Herocoli, test de jeu vidéo au Living Lab

En septembre et octobre 2014, une équipe créative, passionnée de jeu vidéo, est venue au Carrefour Numérique², en résidence au Living Lab. L’objectif pour ces membres du Centre de Recherches Interdisciplinaires (CRI) : tester, avec le public de la Cité des sciences, Hero.Coli, un jeu vidéo en cours de développement sur la biologie de synthèse.

Quelques semaines après leur venue, je retrouve deux d’entre eux, Raphael Goujet et Alexandre Vaugoux, pour un retour sur ce que cette résidence leur a apporté.

Tout d’abord, pouvez-vous vous présenter ?

Raphael : Benjamin Brogniart, qui malheureusement n’a pas pu venir aujourd’hui, est le créateur et game designer. Il a contribué avec les étudiants et étudiantes du CRI à poser les bases du jeu.

Alexandre Vaugoux est le community manager du projet européen Citizen Cyberlab. Son rôle est de faire connaître les projets, de nous faire participer à des événements pour améliorer leur visibilité. Il nous aide à faire connaître le jeu.

Elles n’ont pas participé à ce test chez vous, mais l’équipe comprend aussi la graphiste, Armella Leung et Helena Shomar, étudiante en biologie de synthèse et co-game designer.

Et moi, je suis le lead programmer. Je suis arrivé après la phase de design : je programme le jeu depuis juin 2013. Je vais commencer une thèse dessus pour tester, entre autres, l’efficacité du jeu en tant qu’outil d’apprentissage… il va donc continuer à évoluer.

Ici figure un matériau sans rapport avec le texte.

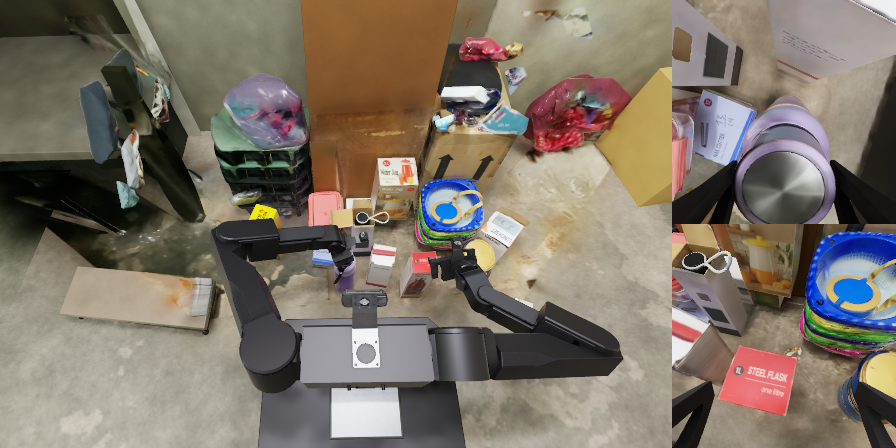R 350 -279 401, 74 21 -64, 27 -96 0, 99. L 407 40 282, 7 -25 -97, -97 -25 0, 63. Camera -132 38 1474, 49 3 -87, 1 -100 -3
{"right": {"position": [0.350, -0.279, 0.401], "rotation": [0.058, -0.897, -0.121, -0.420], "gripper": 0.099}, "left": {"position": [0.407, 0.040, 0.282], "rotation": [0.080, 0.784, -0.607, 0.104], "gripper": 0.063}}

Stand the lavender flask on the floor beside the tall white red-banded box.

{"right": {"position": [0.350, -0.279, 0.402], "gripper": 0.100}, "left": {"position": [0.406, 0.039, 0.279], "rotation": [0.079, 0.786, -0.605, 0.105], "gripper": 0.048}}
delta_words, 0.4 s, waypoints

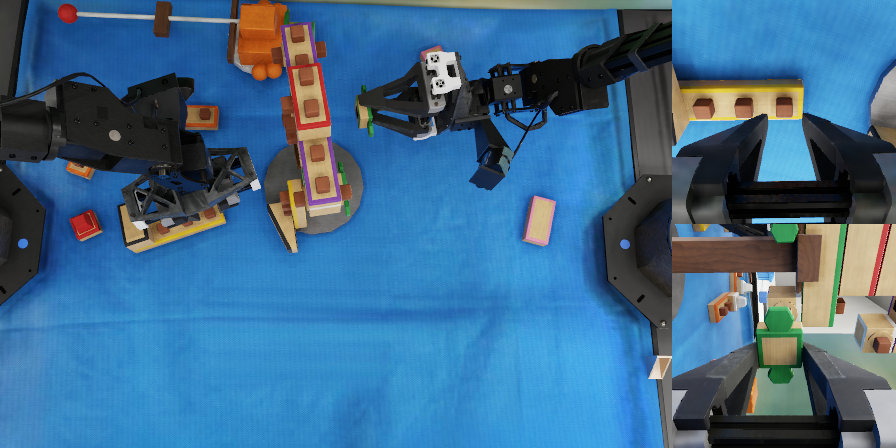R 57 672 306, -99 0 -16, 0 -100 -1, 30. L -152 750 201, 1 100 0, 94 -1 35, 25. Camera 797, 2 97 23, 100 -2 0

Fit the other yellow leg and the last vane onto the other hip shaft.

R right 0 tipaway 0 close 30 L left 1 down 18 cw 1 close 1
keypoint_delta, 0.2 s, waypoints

Vous êtes venus plusieurs semaines en résidence, les mercredis après-midis. Qu’en retenez-vous ?

Alexandre : J’ai trouvé que c’était un lieu vraiment génial pour rencontrer des personnes de 7 à 77 ans qui peuvent venir tester ton jeu et avec qui tu peux avoir un rapport humain au-delà du « petit rat de laboratoire ». L’idée qu’ils viennent tester le jeu ça leur fait plaisir et à la fois on a des bons retours. En plus, tu peux discuter de ta pratique, ton métier, ton projet avec les gens. C’est un gros plus ici, le côté humain et pas « l’usine à test », les moments d’échange.

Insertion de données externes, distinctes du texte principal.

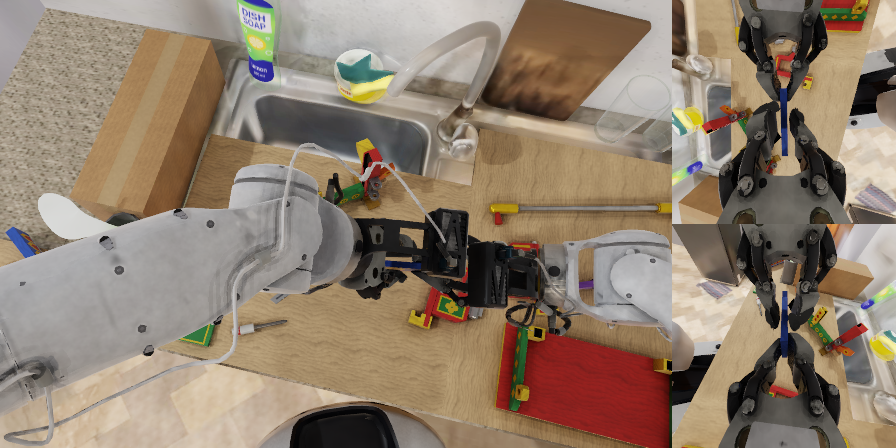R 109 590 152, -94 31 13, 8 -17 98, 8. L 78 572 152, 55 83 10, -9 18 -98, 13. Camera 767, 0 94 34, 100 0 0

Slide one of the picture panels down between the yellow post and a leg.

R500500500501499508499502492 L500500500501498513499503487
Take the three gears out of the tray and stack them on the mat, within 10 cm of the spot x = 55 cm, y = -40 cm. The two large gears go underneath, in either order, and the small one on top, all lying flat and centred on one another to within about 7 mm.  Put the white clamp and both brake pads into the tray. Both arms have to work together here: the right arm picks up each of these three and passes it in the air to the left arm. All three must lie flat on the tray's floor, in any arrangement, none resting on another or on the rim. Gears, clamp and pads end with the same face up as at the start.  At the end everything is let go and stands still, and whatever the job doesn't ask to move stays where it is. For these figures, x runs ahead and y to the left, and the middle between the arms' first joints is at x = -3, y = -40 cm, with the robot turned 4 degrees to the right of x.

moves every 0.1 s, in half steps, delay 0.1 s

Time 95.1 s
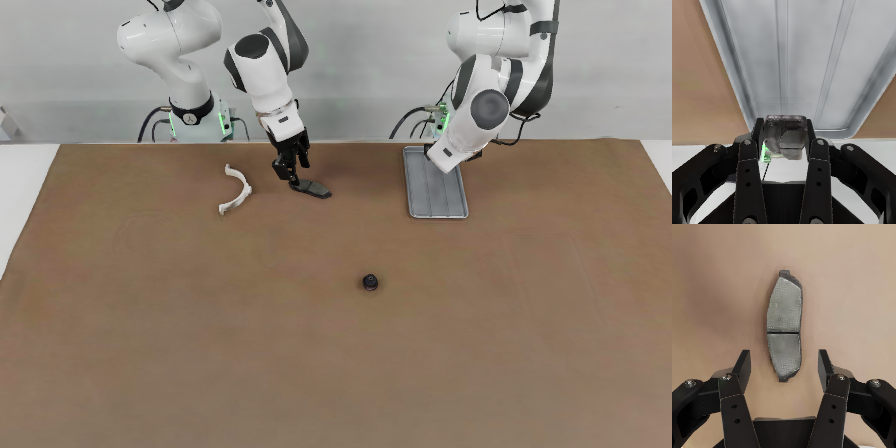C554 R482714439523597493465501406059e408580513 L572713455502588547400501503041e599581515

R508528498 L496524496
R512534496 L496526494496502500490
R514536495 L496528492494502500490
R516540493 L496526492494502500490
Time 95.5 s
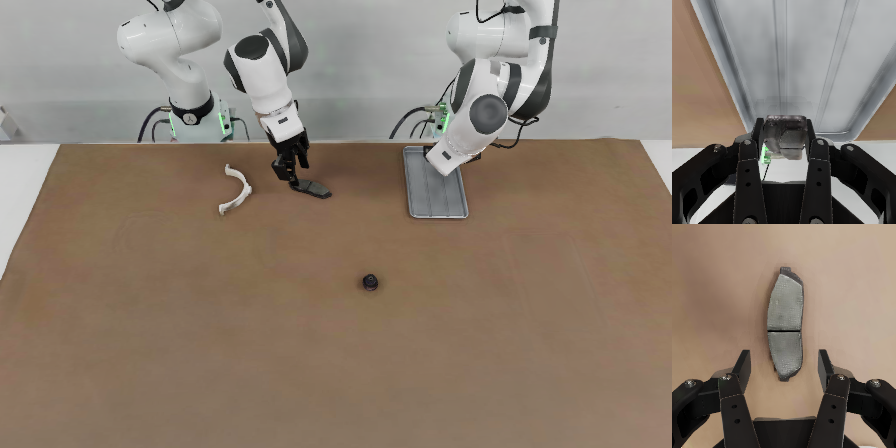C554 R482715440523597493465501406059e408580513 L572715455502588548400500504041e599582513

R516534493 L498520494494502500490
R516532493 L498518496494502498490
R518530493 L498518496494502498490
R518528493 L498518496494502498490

Au final, tu abolis toutes les barrières entre les gens qui créent et les gens qui reçoivent la création. Quand tu fais des projets scientifiques, tu as envie que le public vienne les tester le plus tôt possible, de discuter avec. À l’époque du web, des réseaux, où on peut diffuser partout, avoir un lieu de connexion réelle avec le public c’est indispensable. Ça permet aux gens de prendre plus de pouvoir dans la création !

Raphael : Venir ici m’a permis de voir des tas de bugs, de faire connaître le jeu, de voir si on était bien adapté au public. Mais le plus important, c’est que ça a totalement modifié ma vision par rapport aux utilisateurs. Avant, on avait fait des tests assez réduits avec quelques étudiants du CRI mais là, de voir chaque semaine de nouvelles personnes, ça a permis de voir des comportements qui revenaient sans arrêt, surtout chez des gens qui n’étaient pas du milieu étudiant ou dans la biologie.

Donc maintenant chaque fois que je vois quelqu’un qui utilise mal mon interface, je ne me dis pas que cette personne n’a rien compris, je me dis que c’est moi qui ai mal fait mon interface et j’essaie de mettre l’interaction que l’utilisateur voulait.

Pour terminer, avez-vous une anecdote à raconter ?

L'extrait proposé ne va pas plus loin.